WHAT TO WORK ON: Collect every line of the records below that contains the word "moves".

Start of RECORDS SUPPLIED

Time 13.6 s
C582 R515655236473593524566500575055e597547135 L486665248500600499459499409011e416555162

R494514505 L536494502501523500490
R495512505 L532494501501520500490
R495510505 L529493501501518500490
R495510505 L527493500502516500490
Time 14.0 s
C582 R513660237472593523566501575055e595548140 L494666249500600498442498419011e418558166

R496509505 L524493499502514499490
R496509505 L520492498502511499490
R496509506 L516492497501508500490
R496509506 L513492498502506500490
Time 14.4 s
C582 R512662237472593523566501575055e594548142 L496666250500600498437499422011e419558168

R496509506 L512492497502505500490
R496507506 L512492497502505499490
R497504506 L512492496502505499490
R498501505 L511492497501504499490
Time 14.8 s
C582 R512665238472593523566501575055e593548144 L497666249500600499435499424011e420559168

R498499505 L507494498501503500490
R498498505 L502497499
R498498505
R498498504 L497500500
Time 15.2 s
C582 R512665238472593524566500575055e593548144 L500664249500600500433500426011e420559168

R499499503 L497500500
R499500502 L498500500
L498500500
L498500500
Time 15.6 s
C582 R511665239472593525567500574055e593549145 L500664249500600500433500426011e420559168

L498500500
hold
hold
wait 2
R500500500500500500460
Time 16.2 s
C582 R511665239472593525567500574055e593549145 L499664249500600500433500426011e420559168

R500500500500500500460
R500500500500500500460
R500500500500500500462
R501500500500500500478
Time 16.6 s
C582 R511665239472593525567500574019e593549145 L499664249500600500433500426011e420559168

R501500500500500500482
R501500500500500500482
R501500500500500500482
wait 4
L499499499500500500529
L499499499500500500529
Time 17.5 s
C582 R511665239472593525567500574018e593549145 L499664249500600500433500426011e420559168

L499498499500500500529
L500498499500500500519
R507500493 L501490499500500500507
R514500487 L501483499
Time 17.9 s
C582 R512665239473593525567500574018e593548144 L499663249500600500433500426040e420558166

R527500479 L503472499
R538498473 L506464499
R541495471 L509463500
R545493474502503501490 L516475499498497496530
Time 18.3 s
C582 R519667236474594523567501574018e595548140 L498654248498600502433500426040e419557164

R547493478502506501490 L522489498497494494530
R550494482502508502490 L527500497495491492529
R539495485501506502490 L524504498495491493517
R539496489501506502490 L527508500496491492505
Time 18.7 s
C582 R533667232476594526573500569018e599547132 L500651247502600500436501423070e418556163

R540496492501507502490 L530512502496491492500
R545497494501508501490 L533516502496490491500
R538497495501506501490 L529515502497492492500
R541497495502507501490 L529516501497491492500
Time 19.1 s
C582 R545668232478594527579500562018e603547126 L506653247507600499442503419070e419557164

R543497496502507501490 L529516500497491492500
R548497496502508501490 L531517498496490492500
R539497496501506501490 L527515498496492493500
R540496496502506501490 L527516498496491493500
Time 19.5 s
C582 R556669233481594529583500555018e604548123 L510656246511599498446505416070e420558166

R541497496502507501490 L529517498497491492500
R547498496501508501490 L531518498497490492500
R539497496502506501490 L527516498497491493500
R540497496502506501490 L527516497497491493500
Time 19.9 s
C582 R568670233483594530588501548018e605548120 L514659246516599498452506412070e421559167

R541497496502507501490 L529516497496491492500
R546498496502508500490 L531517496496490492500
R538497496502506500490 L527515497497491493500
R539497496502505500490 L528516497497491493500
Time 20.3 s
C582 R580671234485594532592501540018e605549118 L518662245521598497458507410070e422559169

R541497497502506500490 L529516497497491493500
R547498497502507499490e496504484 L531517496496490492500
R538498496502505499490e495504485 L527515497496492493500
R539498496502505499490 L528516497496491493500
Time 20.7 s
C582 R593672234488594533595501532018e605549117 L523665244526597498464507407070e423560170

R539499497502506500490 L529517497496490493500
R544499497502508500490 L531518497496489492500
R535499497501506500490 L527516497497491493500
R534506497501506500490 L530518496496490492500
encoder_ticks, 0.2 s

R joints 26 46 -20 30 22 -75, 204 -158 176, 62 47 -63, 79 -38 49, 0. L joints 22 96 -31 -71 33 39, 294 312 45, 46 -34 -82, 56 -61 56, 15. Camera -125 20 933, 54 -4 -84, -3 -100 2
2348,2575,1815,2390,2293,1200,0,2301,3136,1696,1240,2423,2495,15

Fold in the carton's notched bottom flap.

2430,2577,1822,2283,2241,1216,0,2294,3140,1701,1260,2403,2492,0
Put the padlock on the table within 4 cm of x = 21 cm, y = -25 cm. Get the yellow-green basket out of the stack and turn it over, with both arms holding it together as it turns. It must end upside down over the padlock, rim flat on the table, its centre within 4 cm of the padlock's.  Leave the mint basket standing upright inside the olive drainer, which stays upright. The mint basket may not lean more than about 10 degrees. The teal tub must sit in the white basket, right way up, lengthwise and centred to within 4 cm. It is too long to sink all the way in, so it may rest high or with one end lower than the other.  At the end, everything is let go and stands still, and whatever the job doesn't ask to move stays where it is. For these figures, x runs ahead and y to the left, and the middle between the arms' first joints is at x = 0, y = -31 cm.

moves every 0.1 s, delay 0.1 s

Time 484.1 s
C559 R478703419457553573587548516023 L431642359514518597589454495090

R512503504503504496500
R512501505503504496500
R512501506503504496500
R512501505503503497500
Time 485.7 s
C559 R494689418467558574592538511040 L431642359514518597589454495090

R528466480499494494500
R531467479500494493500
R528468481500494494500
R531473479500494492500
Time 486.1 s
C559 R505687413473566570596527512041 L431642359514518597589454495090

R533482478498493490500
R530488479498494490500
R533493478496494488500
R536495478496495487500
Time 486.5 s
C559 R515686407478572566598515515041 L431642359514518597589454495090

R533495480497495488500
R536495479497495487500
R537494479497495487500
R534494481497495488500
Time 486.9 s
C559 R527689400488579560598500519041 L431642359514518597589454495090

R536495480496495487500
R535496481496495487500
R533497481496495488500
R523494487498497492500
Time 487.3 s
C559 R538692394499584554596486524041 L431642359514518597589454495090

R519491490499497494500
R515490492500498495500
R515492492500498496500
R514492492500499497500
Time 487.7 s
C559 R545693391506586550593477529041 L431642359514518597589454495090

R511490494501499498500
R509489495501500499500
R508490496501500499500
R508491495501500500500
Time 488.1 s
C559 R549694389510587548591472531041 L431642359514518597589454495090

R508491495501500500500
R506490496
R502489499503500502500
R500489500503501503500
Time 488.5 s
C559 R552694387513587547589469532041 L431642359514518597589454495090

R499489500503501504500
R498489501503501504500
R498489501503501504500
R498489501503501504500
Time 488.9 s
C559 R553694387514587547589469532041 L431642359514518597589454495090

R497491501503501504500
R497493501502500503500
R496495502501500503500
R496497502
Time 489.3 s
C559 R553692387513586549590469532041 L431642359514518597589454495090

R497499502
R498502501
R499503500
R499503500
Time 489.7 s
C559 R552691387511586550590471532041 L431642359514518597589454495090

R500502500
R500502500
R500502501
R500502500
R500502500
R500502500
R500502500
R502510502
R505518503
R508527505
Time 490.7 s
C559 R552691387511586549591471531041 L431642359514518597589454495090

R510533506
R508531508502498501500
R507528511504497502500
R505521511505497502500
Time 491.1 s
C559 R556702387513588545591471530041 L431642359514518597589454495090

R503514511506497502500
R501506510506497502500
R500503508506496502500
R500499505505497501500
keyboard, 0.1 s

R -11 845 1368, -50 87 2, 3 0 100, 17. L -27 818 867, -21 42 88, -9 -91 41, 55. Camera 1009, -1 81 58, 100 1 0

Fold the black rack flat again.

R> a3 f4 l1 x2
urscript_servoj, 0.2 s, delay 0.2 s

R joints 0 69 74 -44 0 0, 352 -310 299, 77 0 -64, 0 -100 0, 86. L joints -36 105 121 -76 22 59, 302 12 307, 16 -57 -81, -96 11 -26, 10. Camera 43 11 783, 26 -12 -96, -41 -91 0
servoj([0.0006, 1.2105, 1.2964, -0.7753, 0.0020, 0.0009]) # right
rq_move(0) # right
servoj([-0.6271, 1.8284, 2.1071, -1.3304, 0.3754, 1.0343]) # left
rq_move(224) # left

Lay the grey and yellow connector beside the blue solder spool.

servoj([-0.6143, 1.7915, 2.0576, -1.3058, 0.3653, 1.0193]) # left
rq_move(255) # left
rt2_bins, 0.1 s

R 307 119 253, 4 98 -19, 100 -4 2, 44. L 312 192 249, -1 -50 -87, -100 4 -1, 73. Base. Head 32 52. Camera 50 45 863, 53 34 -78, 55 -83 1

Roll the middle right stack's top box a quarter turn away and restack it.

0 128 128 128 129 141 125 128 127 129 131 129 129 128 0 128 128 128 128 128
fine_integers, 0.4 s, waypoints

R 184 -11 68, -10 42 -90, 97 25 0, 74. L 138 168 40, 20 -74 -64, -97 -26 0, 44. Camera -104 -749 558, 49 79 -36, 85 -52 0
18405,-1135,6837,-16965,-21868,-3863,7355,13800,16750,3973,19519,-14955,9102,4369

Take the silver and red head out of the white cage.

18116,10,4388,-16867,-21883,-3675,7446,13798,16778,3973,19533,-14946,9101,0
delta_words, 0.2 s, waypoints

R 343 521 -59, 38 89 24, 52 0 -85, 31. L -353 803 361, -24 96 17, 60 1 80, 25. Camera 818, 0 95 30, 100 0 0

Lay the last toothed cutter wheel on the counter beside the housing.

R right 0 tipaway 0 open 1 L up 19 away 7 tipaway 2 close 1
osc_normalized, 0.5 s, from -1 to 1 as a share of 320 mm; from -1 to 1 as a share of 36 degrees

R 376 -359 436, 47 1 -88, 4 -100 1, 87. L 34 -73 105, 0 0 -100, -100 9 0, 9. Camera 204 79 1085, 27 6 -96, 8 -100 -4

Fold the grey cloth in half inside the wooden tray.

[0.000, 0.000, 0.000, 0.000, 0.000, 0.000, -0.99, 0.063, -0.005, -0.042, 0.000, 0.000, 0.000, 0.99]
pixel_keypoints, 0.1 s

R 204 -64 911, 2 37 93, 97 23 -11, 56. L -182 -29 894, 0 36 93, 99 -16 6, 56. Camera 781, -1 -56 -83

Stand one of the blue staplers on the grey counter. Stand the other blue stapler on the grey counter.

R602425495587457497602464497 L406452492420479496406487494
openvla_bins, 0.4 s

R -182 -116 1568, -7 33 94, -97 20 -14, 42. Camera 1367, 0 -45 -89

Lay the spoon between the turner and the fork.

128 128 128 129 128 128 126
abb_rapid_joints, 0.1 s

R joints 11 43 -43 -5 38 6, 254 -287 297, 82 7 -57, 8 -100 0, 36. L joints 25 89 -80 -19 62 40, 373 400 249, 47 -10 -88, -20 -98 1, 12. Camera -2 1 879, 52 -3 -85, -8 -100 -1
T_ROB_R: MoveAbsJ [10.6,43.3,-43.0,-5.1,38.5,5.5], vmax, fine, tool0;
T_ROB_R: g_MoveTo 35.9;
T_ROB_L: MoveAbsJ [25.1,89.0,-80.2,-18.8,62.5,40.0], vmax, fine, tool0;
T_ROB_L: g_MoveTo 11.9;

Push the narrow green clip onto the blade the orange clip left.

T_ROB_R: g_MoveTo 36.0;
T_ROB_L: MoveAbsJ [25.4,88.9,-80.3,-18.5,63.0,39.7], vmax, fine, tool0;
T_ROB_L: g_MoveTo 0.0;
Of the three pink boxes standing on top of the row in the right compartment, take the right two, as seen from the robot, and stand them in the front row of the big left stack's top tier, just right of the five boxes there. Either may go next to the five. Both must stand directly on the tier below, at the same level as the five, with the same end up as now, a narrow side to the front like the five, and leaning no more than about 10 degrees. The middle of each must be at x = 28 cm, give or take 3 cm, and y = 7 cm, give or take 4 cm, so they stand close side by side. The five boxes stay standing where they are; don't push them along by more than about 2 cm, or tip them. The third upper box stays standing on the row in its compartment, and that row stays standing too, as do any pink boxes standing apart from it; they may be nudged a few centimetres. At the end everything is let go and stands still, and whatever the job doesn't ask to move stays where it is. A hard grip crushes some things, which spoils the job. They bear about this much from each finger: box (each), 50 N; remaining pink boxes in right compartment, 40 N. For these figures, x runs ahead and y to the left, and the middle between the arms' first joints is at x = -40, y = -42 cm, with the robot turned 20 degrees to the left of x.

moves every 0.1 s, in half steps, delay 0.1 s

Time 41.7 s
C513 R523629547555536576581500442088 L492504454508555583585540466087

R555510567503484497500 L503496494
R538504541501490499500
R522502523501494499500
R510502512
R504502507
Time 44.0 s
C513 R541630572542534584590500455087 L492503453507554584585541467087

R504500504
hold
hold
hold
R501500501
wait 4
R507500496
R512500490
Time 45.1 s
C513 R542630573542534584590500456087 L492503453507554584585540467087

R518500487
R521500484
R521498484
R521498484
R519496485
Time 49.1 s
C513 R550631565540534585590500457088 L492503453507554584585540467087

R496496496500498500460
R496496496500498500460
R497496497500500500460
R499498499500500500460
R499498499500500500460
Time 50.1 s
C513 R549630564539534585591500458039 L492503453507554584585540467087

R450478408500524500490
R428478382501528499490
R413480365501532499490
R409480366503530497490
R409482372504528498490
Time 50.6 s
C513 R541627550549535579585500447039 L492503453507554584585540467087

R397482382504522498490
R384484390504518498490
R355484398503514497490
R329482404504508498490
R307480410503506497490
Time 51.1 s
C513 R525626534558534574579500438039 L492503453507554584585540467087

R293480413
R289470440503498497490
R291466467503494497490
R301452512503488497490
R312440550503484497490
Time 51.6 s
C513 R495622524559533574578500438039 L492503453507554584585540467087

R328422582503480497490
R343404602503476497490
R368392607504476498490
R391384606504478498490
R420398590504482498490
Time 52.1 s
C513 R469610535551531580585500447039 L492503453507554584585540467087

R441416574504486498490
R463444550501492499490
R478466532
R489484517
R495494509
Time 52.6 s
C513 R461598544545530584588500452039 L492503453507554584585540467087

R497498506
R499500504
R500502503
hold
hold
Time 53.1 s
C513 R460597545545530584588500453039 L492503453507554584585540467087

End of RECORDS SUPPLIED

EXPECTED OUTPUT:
moves every 0.1 s, delay 0.1 s
moves every 0.1 s, in half steps, delay 0.1 s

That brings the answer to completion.